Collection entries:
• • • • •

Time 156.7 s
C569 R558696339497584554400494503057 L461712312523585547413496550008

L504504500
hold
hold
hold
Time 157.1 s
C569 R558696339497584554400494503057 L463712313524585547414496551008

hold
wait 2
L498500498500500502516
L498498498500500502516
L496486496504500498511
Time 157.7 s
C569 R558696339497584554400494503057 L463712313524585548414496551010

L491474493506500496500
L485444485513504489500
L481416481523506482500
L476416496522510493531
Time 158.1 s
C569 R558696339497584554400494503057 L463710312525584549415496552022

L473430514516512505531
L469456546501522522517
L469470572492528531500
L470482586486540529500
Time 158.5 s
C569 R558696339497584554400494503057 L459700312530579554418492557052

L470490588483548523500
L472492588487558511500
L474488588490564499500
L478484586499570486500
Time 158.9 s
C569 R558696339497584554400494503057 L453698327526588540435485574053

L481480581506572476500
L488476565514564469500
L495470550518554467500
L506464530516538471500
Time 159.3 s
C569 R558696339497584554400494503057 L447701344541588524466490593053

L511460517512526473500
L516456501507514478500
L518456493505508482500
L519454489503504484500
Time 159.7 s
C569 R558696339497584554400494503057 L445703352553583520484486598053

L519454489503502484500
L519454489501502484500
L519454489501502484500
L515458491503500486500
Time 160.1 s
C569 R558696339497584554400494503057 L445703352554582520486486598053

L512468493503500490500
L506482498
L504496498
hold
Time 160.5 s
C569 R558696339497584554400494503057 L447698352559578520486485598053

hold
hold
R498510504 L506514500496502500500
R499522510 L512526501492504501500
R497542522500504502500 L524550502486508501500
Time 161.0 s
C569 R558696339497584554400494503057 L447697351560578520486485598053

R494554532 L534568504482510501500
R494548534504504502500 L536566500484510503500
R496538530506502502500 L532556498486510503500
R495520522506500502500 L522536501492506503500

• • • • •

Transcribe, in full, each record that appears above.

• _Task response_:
Time 156.7 s
C569 R558696339497584554400494503057 L461712312523585547413496550008

L504504500
hold
hold
hold
Time 157.1 s
C569 R558696339497584554400494503057 L463712313524585547414496551008

hold
wait 2
L498500498500500502516
L498498498500500502516
L496486496504500498511
Time 157.7 s
C569 R558696339497584554400494503057 L463712313524585548414496551010

L491474493506500496500
L485444485513504489500
L481416481523506482500
L476416496522510493531
Time 158.1 s
C569 R558696339497584554400494503057 L463710312525584549415496552022

L473430514516512505531
L469456546501522522517
L469470572492528531500
L470482586486540529500
Time 158.5 s
C569 R558696339497584554400494503057 L459700312530579554418492557052

L470490588483548523500
L472492588487558511500
L474488588490564499500
L478484586499570486500
Time 158.9 s
C569 R558696339497584554400494503057 L453698327526588540435485574053

L481480581506572476500
L488476565514564469500
L495470550518554467500
L506464530516538471500
Time 159.3 s
C569 R558696339497584554400494503057 L447701344541588524466490593053

L511460517512526473500
L516456501507514478500
L518456493505508482500
L519454489503504484500
Time 159.7 s
C569 R558696339497584554400494503057 L445703352553583520484486598053

L519454489503502484500
L519454489501502484500
L519454489501502484500
L515458491503500486500
Time 160.1 s
C569 R558696339497584554400494503057 L445703352554582520486486598053

L512468493503500490500
L506482498
L504496498
hold
Time 160.5 s
C569 R558696339497584554400494503057 L447698352559578520486485598053

hold
hold
R498510504 L506514500496502500500
R499522510 L512526501492504501500
R497542522500504502500 L524550502486508501500
Time 161.0 s
C569 R558696339497584554400494503057 L447697351560578520486485598053

R494554532 L534568504482510501500
R494548534504504502500 L536566500484510503500
R496538530506502502500 L532556498486510503500
R495520522506500502500 L522536501492506503500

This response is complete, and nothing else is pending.